I'm configuring automated build server for iOS application project. I've done most of it. Now, it's the final round. The security.
我正在为iOS应用程序项目配置自动构建服务器。我已经完成了大部分工作。现在,这是最后一轮。安全。
Developer certificate/private key and provisioning profile can be easily installed into Keychain with GUI. But I want to do this via command line to automate even the configuring process.
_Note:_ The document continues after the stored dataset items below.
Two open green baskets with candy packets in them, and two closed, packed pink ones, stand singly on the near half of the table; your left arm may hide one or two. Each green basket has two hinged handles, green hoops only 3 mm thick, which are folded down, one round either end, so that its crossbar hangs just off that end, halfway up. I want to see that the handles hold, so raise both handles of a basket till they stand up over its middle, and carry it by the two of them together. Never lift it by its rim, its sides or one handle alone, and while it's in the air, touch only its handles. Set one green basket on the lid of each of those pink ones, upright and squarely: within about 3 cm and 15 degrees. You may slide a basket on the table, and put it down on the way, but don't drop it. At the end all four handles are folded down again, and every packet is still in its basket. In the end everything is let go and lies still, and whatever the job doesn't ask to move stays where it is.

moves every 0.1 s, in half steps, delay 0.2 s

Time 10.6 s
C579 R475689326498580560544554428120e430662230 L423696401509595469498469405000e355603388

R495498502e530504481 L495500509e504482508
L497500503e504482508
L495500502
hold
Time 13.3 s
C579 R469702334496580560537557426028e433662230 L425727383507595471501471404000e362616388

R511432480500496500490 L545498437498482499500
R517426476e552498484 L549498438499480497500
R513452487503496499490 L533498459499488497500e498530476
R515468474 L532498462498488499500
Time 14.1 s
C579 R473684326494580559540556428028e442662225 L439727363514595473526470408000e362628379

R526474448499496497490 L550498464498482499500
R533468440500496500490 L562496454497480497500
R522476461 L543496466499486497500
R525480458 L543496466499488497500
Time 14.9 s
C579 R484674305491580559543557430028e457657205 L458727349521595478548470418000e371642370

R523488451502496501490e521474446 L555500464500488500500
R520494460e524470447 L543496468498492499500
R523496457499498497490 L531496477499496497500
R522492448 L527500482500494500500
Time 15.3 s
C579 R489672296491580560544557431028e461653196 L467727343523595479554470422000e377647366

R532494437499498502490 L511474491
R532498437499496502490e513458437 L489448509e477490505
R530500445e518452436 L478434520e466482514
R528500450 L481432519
Exporting/importing certificates, private keys, provisioning profiles via command line.
可以使用GUI轻松地将开发人员证书/私钥和配置文件安装到Keychain中。但是我希望通过命令行来实现这一点,甚至可以自动完成配置过程。通过命令行导出/导入证书,私钥,配置文件。
Any recommendations will be very appreciated.
任何建议将非常感谢。
2 个解决方案
#1
46
The always allow GUI is being triggered because codesign hasn't been given an acl to access your private key. try this:
始终允许GUI被触发,因为尚未为codesign提供访问私钥的acl。尝试这个:
security unlock-keychain -p <my keychain password>
security import Certificate.p12 -k ~/Library/Keychains/login.keychain -P password -T /usr/bin/codesign
The -T flag tells security to allow codesign to have access to the keys you are importing in Certificate.p12.
-T标志告诉安全性允许codesign访问您在Certificate.p12中导入的密钥。
#2
15
I found hints from: http://lists.apple.com/archives/apple-cdsa/2010/Mar/msg00021.html
我发现了以下提示:http://lists.apple.com/archives/apple-cdsa/2010/Mar/msg00021.html
The command is security. I'm reading manual page. I'll update this answer later after trial :)
该命令是安全的。我正在阅读手册页。我会在试用后稍后更新这个答案:)
--(edit)--
- (编辑) -
First, we have to give 'Always Allow' access to the certificates/keys in the Keychain manually once. I don't know how to do this without GUI.
首先,我们必须手动“永久允许”访问钥匙串中的证书/密钥一次。没有GUI,我不知道怎么做。
And run the command security unlock-keychain before running build tool for every session. I've used SSH, so I had to execute it once for every login sessions.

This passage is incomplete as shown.